L’emploi est-il le bon indicateur d’une politique publique d’innovation ?
La lettre de mission de la nouvelle commission d’évaluation des politiques publiques d’innovation indique que cette dernière ne doit retenir que l’emploi et le chiffre d’affaires comme indicateur de mesure. Une bonne idée ?
Suis-je bête. Si Fleur Pellerin, Arnaud Montebourg et Geneviève Fioraso n’avaient pas fixé d’objectifs clairs à leurs 40 mesures pour l’innovation, c’est parce qu’ils étaient évidents. Et ils se résument en un mot : emploi. C’est du moins ce que m’a expliqué Bruno Sportisse, directeur adjoint du cabinet de Fleur Pellerin.

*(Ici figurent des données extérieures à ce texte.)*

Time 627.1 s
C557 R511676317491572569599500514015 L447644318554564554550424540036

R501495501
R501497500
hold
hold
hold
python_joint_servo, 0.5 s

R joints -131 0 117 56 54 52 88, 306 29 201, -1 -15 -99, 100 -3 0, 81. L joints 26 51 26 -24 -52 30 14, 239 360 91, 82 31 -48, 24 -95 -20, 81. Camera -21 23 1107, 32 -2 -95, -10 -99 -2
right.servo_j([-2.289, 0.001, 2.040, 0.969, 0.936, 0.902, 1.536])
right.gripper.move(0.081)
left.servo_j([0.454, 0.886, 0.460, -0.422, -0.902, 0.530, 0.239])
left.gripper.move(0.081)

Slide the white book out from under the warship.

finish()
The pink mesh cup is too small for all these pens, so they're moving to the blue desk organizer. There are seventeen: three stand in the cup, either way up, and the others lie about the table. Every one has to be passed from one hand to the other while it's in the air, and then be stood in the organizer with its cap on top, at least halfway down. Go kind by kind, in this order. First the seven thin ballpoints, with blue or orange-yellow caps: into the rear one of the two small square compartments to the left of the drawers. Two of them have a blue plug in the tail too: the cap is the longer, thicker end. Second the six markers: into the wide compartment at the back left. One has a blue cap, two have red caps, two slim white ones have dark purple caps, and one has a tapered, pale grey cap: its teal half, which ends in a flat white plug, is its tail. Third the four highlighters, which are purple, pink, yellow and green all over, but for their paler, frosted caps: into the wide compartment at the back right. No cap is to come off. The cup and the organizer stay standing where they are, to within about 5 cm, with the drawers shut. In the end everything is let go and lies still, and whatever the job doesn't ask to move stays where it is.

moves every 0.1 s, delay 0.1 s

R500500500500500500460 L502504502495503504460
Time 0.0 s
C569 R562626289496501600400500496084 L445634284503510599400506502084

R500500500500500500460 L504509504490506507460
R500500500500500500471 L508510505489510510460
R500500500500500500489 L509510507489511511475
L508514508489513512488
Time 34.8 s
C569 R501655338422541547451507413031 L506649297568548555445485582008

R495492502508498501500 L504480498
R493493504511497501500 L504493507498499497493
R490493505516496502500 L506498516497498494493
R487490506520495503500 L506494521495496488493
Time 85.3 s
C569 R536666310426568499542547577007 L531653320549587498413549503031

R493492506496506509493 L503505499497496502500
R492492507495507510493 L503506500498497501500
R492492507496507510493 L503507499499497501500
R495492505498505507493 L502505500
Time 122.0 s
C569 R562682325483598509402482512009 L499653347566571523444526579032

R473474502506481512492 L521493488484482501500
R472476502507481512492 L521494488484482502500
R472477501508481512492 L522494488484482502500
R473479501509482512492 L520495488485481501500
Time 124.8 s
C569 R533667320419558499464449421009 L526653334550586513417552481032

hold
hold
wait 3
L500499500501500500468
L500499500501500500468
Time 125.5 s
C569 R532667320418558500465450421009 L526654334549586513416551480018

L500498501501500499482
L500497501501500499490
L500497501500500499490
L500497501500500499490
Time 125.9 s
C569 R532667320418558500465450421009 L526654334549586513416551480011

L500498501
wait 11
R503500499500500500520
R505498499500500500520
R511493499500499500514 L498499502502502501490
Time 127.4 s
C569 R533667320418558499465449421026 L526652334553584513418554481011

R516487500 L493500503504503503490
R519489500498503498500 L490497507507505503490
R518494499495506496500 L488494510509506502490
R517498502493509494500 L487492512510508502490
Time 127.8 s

La création d’emplois et l’augmentation du chiffre d’affaires des entreprises seraient même les deux uniques indicateurs que la nouvelle commission d’évaluation des politiques publiques d’innovation utilisera pour évaluer l'efficacité des dispositifs et multiples structures d’aide à l’innovation : pôles de compétitives, SATT, IRT, ITE, institut Carnots, mais aussi on peut l’espérer, programme Nova de la Bpifrance (qui reprend l’a mission d'Oséo, ex. Anvar), programmes d’investissements d’avenir, grand concours national d’innovation, et bien sûr statut fiscal jeune entreprise innovante, crédit impôt recherche et son petit frère crédit impôt innovation. J’en oublie sûrement.
Oubliés donc le nombre de brevets déposer ou l’intensité de R&D (pourcentage du PIB ou du chiffre d’affaires consacré à la R&D) pour évaluer l’innovation en France. C’est sûrement une bonne chose. Même si ce sont les indicateurs retenus par les cabinets conseil comme Booz&Co pour Thomson Reuters pour classer les entreprises et les organismes et par conséquent l’aune à laquelle se comparent les pays. De fait brevets et intensité R&D ne donne souvent qu’une évaluation de l’innovation technologique. Et surtout n’indiquent en rien son impact économique.
Pour mesurer cet impact, les entreprises évaluent de plus en plus le chiffre d’affaires réalisé par des produits lancés, suivant les cas, depuis moins de 5, 4 voire 3 ans.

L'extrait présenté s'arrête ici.